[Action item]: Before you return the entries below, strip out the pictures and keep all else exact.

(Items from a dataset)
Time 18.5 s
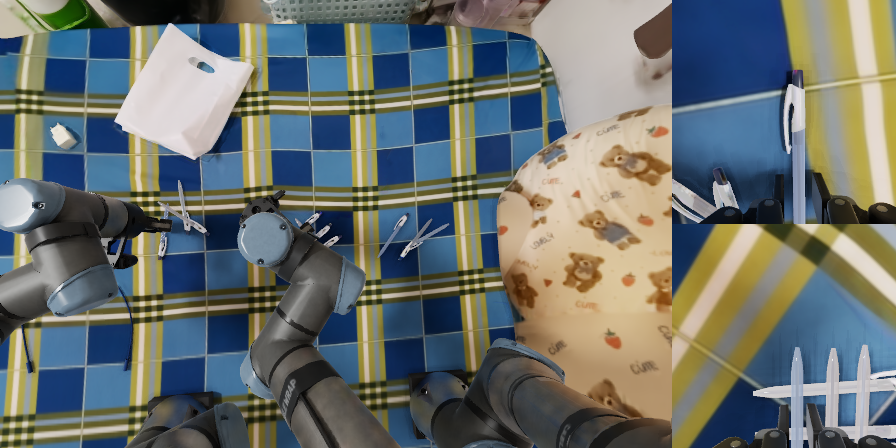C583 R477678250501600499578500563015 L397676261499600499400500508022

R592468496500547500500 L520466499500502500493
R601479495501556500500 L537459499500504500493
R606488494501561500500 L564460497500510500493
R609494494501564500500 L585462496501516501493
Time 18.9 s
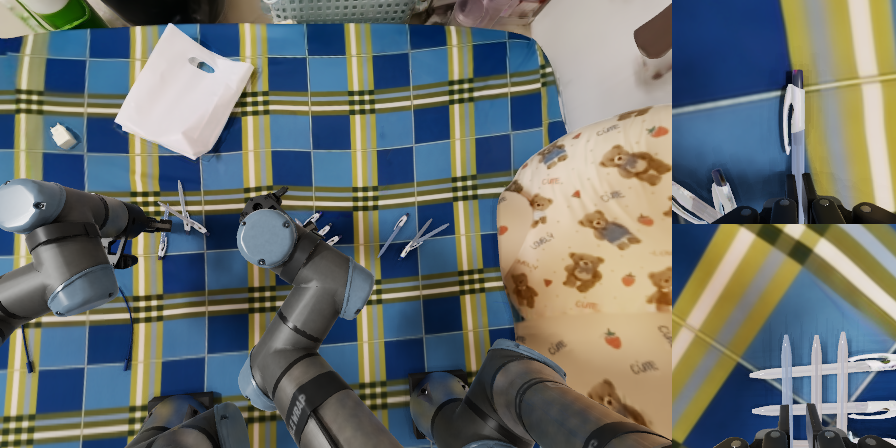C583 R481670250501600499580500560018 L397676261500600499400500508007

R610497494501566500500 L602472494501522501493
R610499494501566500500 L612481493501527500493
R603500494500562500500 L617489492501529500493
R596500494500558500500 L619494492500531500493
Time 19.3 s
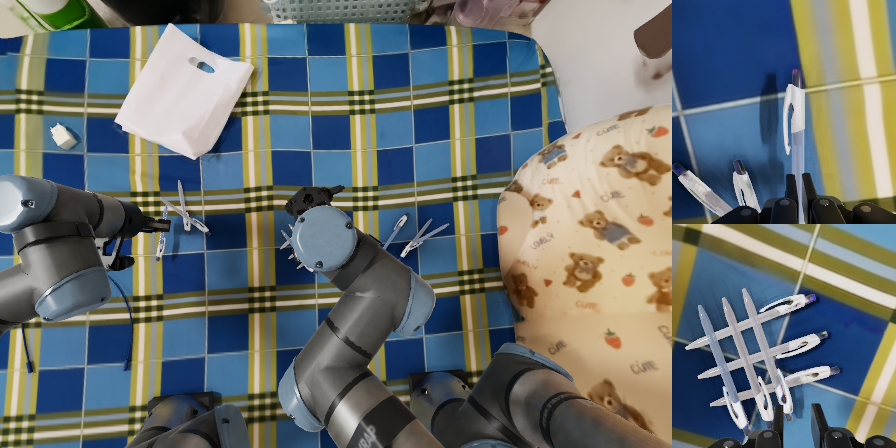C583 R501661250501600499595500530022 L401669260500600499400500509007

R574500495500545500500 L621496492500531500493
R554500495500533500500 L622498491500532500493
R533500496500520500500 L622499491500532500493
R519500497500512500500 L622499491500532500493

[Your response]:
Time 18.5 s
C583 R477678250501600499578500563015 L397676261499600499400500508022

R592468496500547500500 L520466499500502500493
R601479495501556500500 L537459499500504500493
R606488494501561500500 L564460497500510500493
R609494494501564500500 L585462496501516501493
Time 18.9 s
C583 R481670250501600499580500560018 L397676261500600499400500508007

R610497494501566500500 L602472494501522501493
R610499494501566500500 L612481493501527500493
R603500494500562500500 L617489492501529500493
R596500494500558500500 L619494492500531500493
Time 19.3 s
C583 R501661250501600499595500530022 L401669260500600499400500509007

R574500495500545500500 L621496492500531500493
R554500495500533500500 L622498491500532500493
R533500496500520500500 L622499491500532500493
R519500497500512500500 L622499491500532500493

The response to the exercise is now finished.